Barsaive (1993)

Speaking of Barsaive, here is the Barsaive box set (1993), a welcome treatment of the lands players will live in and explore in most Earthdawn campaigns. Of the box sets, it’s probably the most needed but also in some ways the least interesting.

Inside: two books, one for GMs, one an in-world document for use by players (cute that the designers thought players would read 120+ of setting material). I have several sheets of reference cards and a couple pieces of an incomplete cardboard sextant, but I am missing the map. My box set has the screen and the Gamemastering Earthdawn booklet jammed in there, though, so probably a wash, all things considered.
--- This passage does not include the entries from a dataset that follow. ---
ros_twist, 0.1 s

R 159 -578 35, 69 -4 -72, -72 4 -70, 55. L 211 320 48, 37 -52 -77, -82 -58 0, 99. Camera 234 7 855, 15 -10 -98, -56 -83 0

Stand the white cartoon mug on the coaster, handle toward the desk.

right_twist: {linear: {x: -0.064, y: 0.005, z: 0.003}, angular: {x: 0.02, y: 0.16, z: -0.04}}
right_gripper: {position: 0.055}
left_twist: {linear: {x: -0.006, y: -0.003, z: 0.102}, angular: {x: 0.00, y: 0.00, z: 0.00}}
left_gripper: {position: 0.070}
I find the player book doesn’t hold my attention. It’s not a snoozefest like a Forgotten Realms region sourcebook — there are tons of cool/scary/goopy ideas here. But the player-facing nature of the text makes it all squishy for me. None of this is necessarily true, you know? As GM, I can accept and subvert that as I wish. I mean, I can do that with the GM material, too, but that text has some weight and intention to it that I often find missing in ’90s player stuff. The GM book is annoyingly brief. The tastiest bit is the long section on NPCs of the region, which gives lots of usable details for scenarios. The secret societies chapter comes in second.

As ever, the art is what keeps me coming back. A lot of very scary Earl Geier in here. He would take the prize except I can’t stop looking at Laubenstein’s character portraits. Also inside are Joel Biske, Steve Bryant, Liz Danforth, Jim Nelson, Robert Nelson, Mike Nielson and Tony Szczudlo. Blas Gallego did the cover and I think it nicely captures the ruined overlands and the creeping menace of what I presume is a cracked Kaer settlement or pre-Horrors structure.
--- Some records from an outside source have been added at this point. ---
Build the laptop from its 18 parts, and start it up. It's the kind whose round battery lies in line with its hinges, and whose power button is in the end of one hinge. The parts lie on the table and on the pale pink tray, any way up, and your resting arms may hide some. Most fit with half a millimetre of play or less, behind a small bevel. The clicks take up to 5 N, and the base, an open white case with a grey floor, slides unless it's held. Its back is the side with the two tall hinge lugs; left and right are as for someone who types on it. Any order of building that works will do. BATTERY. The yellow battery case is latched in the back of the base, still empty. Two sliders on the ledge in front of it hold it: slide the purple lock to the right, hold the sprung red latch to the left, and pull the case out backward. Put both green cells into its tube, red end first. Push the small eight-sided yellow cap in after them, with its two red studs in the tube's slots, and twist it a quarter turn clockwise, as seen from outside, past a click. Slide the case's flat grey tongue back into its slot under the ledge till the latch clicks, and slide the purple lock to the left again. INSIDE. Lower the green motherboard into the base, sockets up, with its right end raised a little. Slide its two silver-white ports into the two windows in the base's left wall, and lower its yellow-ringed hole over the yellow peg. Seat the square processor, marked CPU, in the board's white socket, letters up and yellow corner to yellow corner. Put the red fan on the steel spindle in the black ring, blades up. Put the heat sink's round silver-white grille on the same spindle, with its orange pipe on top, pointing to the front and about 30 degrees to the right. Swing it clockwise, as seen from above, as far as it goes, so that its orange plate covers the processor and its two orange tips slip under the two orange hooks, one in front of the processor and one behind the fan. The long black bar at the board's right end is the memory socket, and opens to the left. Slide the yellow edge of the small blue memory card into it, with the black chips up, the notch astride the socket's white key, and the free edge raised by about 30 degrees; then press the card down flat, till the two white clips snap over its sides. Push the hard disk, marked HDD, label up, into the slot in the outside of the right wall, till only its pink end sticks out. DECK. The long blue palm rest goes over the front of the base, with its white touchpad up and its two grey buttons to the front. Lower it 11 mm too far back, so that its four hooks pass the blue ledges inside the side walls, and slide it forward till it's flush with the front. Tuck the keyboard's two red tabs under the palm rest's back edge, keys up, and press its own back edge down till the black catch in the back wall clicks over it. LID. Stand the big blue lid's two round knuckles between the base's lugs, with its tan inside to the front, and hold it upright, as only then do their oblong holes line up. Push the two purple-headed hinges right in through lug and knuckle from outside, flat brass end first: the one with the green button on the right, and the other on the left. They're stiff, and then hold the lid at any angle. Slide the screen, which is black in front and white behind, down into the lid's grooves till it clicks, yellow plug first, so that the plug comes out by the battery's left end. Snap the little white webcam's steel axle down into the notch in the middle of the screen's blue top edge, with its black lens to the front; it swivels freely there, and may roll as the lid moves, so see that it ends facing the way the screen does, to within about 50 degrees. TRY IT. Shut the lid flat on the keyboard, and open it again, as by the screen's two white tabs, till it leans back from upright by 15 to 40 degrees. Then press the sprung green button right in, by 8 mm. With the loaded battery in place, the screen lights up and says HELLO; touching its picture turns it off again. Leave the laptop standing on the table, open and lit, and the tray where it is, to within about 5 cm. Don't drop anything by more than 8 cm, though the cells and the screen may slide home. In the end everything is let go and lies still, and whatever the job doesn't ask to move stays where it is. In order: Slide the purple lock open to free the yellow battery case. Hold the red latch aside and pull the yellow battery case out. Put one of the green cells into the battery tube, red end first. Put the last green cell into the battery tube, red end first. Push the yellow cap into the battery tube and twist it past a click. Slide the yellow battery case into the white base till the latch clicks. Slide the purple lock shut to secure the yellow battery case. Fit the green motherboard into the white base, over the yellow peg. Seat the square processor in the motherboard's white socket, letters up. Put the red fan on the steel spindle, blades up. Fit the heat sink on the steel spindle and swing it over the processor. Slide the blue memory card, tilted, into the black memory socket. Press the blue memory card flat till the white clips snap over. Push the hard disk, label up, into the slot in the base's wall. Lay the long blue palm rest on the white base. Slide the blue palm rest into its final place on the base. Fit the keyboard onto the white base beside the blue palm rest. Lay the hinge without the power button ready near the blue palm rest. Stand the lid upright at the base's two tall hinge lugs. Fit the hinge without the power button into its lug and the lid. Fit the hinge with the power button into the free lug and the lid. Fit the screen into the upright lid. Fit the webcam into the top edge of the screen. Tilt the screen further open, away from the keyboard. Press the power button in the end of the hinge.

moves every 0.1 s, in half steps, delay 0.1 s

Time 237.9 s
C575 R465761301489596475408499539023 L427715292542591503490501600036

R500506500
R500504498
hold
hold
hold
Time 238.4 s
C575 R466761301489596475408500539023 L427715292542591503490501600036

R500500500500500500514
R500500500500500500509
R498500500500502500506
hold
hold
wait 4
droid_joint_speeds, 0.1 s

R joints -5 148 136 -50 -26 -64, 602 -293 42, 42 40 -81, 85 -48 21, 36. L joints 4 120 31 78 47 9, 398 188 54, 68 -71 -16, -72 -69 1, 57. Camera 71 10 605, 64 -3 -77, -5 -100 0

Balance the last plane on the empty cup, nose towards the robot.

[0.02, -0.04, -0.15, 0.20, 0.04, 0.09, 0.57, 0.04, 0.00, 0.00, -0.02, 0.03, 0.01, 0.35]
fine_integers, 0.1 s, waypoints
4 thoughts on “Barsaive (1993)

  1. Me and my d&d buddies ended up buying some of the Earthdawn books back in the early nineties. They looked so bleeding cool. The artwork was beyond the, in my opinion, boring Easily and Elmore stuff. It looked truly fantastic and inspiring. Jeff Laubenstein and Janet Auslio inspired us to look at fantasy in a new way. But the rules, man, we couldnt get our heads around them and defaulted back to AD&D.

  2. Me and my d&d buddies ended up buying some of the Earthdawn books back in the early nineties. They looked so bleeding cool. The artwork was beyond the, in my opinion, boring Easily and Elmore stuff. It looked truly fantastic and inspiring. Jeff Laubenstein and Janet Auslio inspired us to look at fantasy in a new way. But the rules, man, we couldnt get our heads around them and defaulted back to AD&D.
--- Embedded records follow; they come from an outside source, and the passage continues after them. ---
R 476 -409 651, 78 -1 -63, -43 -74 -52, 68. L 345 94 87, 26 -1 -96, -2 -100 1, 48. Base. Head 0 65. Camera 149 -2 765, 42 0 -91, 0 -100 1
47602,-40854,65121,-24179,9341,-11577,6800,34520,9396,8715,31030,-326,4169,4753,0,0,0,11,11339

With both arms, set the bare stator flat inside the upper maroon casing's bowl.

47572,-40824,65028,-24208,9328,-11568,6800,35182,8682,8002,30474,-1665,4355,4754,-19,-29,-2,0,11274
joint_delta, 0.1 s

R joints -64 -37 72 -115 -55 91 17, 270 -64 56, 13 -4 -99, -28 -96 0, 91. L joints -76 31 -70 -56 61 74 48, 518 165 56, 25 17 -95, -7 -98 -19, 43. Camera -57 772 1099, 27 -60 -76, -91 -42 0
  3. I love that you were so intrigued by Jeff Laubenstein’s art, which is the Earthdawn work that captured my imagination the most! I loved the world and its ideas, and was always sorry I couldn’t have done even more than I did.

    1. Jeff is a pretty big part of the appeal for Shadowrun for me, too! I think he, like, mixes well? Like having him in the mix makes it easier for other artists to mesh into the style of the setting?